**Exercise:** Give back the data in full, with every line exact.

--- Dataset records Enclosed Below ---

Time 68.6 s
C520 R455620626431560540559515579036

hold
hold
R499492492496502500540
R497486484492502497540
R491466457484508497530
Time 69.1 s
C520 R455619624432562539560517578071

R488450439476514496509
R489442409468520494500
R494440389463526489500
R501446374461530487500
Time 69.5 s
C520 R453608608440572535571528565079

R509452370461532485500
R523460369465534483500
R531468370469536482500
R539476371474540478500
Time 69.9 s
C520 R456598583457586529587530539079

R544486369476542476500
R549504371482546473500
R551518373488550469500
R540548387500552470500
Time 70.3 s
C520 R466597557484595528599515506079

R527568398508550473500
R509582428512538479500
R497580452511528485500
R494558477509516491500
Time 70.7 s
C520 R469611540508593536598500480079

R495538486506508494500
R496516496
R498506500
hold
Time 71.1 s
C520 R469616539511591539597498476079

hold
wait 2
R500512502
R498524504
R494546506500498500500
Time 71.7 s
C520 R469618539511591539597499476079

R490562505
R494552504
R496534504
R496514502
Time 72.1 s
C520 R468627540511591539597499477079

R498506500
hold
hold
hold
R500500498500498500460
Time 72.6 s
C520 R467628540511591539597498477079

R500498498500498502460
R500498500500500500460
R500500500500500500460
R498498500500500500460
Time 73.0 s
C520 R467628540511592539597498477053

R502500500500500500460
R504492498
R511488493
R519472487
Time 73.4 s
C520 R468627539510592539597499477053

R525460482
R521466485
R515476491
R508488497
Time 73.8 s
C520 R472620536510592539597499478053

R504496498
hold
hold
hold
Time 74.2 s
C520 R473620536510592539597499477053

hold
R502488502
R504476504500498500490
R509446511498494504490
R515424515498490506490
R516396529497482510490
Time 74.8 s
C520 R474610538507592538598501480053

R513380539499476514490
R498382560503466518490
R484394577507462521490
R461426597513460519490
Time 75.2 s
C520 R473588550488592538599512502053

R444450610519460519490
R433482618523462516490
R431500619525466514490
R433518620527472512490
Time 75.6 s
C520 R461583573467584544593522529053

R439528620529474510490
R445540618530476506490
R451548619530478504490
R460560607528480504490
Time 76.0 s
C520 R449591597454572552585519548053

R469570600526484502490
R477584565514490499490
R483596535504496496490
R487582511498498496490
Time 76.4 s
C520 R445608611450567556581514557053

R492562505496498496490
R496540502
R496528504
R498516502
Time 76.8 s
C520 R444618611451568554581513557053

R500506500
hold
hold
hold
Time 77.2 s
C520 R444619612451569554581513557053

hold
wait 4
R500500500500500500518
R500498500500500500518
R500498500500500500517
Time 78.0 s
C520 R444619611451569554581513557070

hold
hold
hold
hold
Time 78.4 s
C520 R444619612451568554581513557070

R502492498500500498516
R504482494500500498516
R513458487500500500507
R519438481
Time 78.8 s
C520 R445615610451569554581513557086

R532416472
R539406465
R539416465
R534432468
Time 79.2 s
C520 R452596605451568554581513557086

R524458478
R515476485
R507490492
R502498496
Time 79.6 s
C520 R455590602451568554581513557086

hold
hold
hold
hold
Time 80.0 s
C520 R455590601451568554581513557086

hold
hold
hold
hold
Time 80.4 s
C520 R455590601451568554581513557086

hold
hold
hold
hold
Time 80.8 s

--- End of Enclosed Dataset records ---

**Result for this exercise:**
Time 68.6 s
C520 R455620626431560540559515579036

hold
hold
R499492492496502500540
R497486484492502497540
R491466457484508497530
Time 69.1 s
C520 R455619624432562539560517578071

R488450439476514496509
R489442409468520494500
R494440389463526489500
R501446374461530487500
Time 69.5 s
C520 R453608608440572535571528565079

R509452370461532485500
R523460369465534483500
R531468370469536482500
R539476371474540478500
Time 69.9 s
C520 R456598583457586529587530539079

R544486369476542476500
R549504371482546473500
R551518373488550469500
R540548387500552470500
Time 70.3 s
C520 R466597557484595528599515506079

R527568398508550473500
R509582428512538479500
R497580452511528485500
R494558477509516491500
Time 70.7 s
C520 R469611540508593536598500480079

R495538486506508494500
R496516496
R498506500
hold
Time 71.1 s
C520 R469616539511591539597498476079

hold
wait 2
R500512502
R498524504
R494546506500498500500
Time 71.7 s
C520 R469618539511591539597499476079

R490562505
R494552504
R496534504
R496514502
Time 72.1 s
C520 R468627540511591539597499477079

R498506500
hold
hold
hold
R500500498500498500460
Time 72.6 s
C520 R467628540511591539597498477079

R500498498500498502460
R500498500500500500460
R500500500500500500460
R498498500500500500460
Time 73.0 s
C520 R467628540511592539597498477053

R502500500500500500460
R504492498
R511488493
R519472487
Time 73.4 s
C520 R468627539510592539597499477053

R525460482
R521466485
R515476491
R508488497
Time 73.8 s
C520 R472620536510592539597499478053

R504496498
hold
hold
hold
Time 74.2 s
C520 R473620536510592539597499477053

hold
R502488502
R504476504500498500490
R509446511498494504490
R515424515498490506490
R516396529497482510490
Time 74.8 s
C520 R474610538507592538598501480053

R513380539499476514490
R498382560503466518490
R484394577507462521490
R461426597513460519490
Time 75.2 s
C520 R473588550488592538599512502053

R444450610519460519490
R433482618523462516490
R431500619525466514490
R433518620527472512490
Time 75.6 s
C520 R461583573467584544593522529053

R439528620529474510490
R445540618530476506490
R451548619530478504490
R460560607528480504490
Time 76.0 s
C520 R449591597454572552585519548053

R469570600526484502490
R477584565514490499490
R483596535504496496490
R487582511498498496490
Time 76.4 s
C520 R445608611450567556581514557053

R492562505496498496490
R496540502
R496528504
R498516502
Time 76.8 s
C520 R444618611451568554581513557053

R500506500
hold
hold
hold
Time 77.2 s
C520 R444619612451569554581513557053

hold
wait 4
R500500500500500500518
R500498500500500500518
R500498500500500500517
Time 78.0 s
C520 R444619611451569554581513557070

hold
hold
hold
hold
Time 78.4 s
C520 R444619612451568554581513557070

R502492498500500498516
R504482494500500498516
R513458487500500500507
R519438481
Time 78.8 s
C520 R445615610451569554581513557086

R532416472
R539406465
R539416465
R534432468
Time 79.2 s
C520 R452596605451568554581513557086

R524458478
R515476485
R507490492
R502498496
Time 79.6 s
C520 R455590602451568554581513557086

hold
hold
hold
hold
Time 80.0 s
C520 R455590601451568554581513557086

hold
hold
hold
hold
Time 80.4 s
C520 R455590601451568554581513557086

hold
hold
hold
hold
Time 80.8 s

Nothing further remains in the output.